The Observability is the evolution of monitoring into a process that offers insight into digital business applications, speeds innovation and enhances customer experience, basically it is an emerging set of practices, platforms, and tools that goes beyond monitoring to provide insight into the internal state of systems by analyzing external outputs.

Wikipedia describes the mathematical concept of observability as “A measure of how well internal states of a system can be inferred from knowledge of its external outputs.” [2]

This description is also true when it comes to building applications. State refers to data in your application at different stages, and external outputs refer to traces or logs.

For decades, Monitoring has been a core function of IT, but old approaches have become inadequate for a variety of reasons like cloud deployments, agile development methodology, continuous deployments, and new DevOps practices among them. Traditionally IT teams have relied on APM tools to monitor and troubleshoot applications (telemetry, KPIs, dashboards), but APM tools are less effective to monitor cloud native applications (more widely distributed on multiple systems, with faster DevOps cycles).

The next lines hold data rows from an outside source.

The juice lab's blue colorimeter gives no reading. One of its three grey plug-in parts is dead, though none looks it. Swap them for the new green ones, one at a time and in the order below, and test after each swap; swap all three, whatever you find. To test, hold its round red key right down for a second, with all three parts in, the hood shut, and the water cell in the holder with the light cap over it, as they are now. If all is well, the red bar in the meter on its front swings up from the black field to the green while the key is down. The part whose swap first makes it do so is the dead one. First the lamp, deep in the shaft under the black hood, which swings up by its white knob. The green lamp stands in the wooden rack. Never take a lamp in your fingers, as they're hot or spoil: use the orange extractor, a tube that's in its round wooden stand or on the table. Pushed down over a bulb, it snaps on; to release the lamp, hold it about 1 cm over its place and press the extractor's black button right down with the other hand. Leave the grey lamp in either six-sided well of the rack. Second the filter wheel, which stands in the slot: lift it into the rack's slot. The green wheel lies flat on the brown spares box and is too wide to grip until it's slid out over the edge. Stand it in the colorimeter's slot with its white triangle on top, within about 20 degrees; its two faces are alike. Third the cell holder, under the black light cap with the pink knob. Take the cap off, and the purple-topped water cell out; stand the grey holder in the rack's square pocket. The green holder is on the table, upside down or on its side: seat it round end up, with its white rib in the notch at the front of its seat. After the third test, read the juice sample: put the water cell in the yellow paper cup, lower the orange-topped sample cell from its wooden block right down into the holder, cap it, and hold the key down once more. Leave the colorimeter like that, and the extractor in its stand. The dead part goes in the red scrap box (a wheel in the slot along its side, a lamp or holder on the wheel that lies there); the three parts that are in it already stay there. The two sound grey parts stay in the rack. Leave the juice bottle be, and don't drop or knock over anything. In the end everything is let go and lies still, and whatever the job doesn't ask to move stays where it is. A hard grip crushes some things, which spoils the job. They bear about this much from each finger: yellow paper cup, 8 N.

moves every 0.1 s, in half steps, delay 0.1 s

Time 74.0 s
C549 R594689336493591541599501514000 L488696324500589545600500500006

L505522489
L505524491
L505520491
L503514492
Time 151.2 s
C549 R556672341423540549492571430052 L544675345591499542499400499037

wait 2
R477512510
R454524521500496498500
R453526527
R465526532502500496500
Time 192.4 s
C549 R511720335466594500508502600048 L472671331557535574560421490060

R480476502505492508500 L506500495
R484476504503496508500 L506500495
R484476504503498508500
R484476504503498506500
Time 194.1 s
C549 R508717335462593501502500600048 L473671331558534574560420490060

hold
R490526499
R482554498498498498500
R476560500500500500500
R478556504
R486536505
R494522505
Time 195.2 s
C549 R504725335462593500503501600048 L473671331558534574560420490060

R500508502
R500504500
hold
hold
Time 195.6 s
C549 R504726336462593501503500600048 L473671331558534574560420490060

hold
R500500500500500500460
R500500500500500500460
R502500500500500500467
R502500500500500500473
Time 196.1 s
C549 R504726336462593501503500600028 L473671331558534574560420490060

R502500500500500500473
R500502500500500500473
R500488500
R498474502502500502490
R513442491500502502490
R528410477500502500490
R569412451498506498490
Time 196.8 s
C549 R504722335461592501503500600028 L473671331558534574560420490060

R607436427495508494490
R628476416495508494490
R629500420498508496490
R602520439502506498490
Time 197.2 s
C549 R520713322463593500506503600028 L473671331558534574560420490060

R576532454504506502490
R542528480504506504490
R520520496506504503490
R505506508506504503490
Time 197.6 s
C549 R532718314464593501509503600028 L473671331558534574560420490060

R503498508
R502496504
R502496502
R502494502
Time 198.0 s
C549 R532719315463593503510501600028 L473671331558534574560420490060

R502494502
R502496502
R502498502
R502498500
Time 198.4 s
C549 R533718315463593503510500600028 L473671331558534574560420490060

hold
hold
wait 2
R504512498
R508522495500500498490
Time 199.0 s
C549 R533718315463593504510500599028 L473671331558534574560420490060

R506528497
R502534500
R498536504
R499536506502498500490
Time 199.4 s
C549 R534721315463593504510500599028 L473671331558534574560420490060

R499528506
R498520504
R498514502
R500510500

There is a need for higher-quality telemetry that can be used to create a high-fidelity, context-rich, a fully correlated record of every application user request or transaction, that is Observability.

Observability platforms discover and collect performance telemetry continuously by integrating with existing instrumentation built into application and infrastructure components, and by providing tools to add instrumentation to these components.

“At the heart of the observability concept is a very basic premise: quickly learn what happens within your IT to avoid extended outages. And in the unfortunate event of an outage, you need to ensure that you can get to the root cause of it fast. Outages are measured by Mean Time To Resolution (MTTR) and it is the goal of the observability concept to drive the MTTR value to as close to zero as possible.” [3]

This means that: Observability is a critical business investment, especially when seconds of downtime can cost millions of dollars.

[1] SPLUNK: 12 Immutable Rules for Observability

[2] Wikipedia: https://en.wikipedia.org/wiki/Observability

[3] GIGAOM: GigaOm Radar for Cloud Observability

Downstream of all this we can say that Monitoring is about understanding if things are working properly in a service-centric manner while Observability is about enabling complete end-to-end visibility into your applications, systems, APIs, microservices, network, infrastructure, and more.

The most effective approach to enable observability for distributed products is to use emerging open standards for data collection, such as OpenTelemetry and OpenMetrics, that are supported by multiple tools.

Observability focuses on four main telemetry data:

  1. Metrics: Metrics are measures of application and system health over a given period of time
  2. Events: Events are occurrences that provide important insight into the system’s behavior.
    • Changes: related to fixes, CI/CD pipeline status, or uploading a new image to a container registry
    • Scaling events: adding or removing a VM from a cluster
  3. Logs: Logs are records of application events
  4. Traces: Traces record the end-to-end ‘journey’ of every user request.

While Logs and Metrics have been measured by IT professionals for decades, Traces are a fairly new concept that emerged as modern applications increasingly were built using distributed microservices. A service request is no longer completed by one service but rather by a composition of microservices, and as such, there is an imperative to track or trace the service request from start to finish.

The same goes for events, modern architecture being elastic and components ephemeral, containers are started, stopped, fixes are applied, and infrastructure are added on-demand, all those actions are in fact events that have also to be tracked and observed.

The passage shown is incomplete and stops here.